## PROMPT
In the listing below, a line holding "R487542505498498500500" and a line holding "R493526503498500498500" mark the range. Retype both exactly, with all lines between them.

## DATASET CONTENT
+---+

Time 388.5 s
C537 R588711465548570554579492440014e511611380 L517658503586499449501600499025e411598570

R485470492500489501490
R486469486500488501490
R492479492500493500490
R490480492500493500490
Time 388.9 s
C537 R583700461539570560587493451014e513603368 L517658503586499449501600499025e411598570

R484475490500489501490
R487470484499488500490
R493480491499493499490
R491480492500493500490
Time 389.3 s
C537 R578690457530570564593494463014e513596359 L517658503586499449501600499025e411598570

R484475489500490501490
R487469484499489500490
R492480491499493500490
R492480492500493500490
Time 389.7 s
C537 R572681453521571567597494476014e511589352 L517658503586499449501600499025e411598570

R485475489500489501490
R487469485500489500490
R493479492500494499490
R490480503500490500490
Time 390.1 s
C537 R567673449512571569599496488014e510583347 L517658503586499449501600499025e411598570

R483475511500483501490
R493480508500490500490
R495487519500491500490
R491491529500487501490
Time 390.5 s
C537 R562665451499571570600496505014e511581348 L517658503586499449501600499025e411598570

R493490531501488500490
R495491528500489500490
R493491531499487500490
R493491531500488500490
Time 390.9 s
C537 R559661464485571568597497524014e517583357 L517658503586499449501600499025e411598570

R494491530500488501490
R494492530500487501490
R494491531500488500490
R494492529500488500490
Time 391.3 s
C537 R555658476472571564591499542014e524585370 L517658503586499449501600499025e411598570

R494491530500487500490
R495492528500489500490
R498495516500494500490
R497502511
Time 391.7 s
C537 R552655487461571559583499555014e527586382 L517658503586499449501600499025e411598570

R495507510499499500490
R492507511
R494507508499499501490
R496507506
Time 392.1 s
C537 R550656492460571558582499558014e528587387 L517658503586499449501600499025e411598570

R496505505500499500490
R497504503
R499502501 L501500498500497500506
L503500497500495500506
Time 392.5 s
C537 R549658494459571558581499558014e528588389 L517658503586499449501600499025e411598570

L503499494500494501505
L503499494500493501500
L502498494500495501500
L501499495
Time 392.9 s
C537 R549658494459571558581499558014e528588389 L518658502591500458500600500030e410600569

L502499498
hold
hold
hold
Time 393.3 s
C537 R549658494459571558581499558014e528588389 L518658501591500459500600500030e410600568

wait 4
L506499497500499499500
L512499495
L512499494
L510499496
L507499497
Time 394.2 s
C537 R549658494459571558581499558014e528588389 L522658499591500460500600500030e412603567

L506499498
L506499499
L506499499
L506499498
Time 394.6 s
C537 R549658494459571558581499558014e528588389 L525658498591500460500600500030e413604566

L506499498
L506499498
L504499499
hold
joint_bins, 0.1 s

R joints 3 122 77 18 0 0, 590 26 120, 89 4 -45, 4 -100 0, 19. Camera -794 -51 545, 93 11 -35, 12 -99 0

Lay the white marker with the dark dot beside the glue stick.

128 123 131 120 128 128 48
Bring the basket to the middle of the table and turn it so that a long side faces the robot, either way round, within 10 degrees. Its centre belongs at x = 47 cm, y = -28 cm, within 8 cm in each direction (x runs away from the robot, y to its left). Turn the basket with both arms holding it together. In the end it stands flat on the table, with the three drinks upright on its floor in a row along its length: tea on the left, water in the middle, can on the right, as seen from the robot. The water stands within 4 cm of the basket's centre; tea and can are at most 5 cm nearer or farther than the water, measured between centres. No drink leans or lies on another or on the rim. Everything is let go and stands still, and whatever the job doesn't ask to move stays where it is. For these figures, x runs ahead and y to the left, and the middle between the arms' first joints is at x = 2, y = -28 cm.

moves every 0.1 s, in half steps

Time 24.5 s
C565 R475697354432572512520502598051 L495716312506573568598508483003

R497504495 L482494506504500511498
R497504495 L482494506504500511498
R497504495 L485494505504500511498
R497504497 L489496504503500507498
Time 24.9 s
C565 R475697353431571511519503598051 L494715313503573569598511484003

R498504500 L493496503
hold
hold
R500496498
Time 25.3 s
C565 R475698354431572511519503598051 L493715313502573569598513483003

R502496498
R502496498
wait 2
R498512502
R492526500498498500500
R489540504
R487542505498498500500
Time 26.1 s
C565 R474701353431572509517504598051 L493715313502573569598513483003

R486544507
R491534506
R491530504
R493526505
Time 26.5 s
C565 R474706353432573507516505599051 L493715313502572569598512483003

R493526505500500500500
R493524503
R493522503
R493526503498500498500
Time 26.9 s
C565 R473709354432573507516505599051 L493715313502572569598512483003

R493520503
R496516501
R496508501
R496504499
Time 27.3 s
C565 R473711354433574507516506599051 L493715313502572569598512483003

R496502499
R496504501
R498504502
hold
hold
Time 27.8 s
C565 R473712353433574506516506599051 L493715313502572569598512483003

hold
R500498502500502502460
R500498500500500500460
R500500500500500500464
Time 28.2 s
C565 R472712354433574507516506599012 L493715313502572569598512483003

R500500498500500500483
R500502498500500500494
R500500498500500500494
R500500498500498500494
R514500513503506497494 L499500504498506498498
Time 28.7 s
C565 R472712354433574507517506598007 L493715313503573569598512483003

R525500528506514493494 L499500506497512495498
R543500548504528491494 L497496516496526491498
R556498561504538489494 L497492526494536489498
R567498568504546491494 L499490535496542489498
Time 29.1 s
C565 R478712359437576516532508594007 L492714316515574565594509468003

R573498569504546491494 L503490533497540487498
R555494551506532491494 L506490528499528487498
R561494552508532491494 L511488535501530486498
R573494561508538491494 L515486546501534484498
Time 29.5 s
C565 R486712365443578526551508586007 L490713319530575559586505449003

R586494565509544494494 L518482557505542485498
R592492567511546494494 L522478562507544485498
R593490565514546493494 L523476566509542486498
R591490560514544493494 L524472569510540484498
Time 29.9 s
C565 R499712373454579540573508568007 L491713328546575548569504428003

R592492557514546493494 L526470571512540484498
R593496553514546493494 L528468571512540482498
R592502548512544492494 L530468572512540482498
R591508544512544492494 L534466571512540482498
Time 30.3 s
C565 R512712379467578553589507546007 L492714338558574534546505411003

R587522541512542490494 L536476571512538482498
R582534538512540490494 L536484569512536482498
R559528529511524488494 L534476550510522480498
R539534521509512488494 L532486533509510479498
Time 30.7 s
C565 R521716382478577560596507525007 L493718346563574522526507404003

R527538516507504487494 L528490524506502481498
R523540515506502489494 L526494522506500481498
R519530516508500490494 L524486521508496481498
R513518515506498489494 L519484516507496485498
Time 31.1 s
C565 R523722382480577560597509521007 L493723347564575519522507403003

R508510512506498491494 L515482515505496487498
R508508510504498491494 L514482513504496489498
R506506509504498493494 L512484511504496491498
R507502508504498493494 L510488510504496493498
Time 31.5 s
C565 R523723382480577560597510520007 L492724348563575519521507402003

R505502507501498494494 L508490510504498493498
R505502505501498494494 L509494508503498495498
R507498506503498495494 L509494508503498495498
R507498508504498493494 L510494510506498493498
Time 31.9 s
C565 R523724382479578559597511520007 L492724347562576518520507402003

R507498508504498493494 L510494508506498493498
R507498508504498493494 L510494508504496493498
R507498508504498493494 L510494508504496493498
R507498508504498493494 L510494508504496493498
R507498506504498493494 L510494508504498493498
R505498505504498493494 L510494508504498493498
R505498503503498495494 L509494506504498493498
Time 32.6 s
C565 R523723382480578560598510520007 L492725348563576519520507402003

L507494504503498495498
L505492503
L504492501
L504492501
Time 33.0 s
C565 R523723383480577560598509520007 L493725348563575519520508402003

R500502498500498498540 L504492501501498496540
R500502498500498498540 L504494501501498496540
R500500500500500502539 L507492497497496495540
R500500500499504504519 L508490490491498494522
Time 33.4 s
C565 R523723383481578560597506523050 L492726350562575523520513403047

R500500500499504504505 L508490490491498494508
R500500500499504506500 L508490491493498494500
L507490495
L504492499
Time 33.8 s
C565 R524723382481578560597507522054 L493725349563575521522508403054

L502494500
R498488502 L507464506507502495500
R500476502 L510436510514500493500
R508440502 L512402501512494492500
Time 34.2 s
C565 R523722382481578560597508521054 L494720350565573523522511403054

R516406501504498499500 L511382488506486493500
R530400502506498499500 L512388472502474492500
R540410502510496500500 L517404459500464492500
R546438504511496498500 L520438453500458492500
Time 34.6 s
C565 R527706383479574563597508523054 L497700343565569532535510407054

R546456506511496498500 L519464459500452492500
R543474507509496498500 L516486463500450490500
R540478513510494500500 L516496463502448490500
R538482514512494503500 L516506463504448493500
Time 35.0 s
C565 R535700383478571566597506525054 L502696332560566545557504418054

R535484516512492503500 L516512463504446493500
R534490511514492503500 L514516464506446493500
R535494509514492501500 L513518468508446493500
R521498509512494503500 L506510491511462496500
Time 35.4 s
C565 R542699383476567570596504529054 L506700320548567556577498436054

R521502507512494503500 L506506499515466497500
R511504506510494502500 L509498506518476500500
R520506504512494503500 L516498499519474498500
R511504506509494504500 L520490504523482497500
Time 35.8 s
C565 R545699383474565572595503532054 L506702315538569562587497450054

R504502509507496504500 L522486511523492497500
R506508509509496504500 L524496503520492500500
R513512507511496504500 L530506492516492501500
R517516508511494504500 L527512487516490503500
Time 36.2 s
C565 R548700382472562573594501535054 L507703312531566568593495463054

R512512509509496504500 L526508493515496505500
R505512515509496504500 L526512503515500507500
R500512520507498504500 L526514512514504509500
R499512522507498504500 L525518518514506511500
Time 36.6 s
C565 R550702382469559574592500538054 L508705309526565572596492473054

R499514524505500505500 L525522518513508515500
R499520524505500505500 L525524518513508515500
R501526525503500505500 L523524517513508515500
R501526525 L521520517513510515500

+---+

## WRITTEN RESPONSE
R487542505498498500500
Time 26.1 s
C565 R474701353431572509517504598051 L493715313502573569598513483003

R486544507
R491534506
R491530504
R493526505
Time 26.5 s
C565 R474706353432573507516505599051 L493715313502572569598512483003

R493526505500500500500
R493524503
R493522503
R493526503498500498500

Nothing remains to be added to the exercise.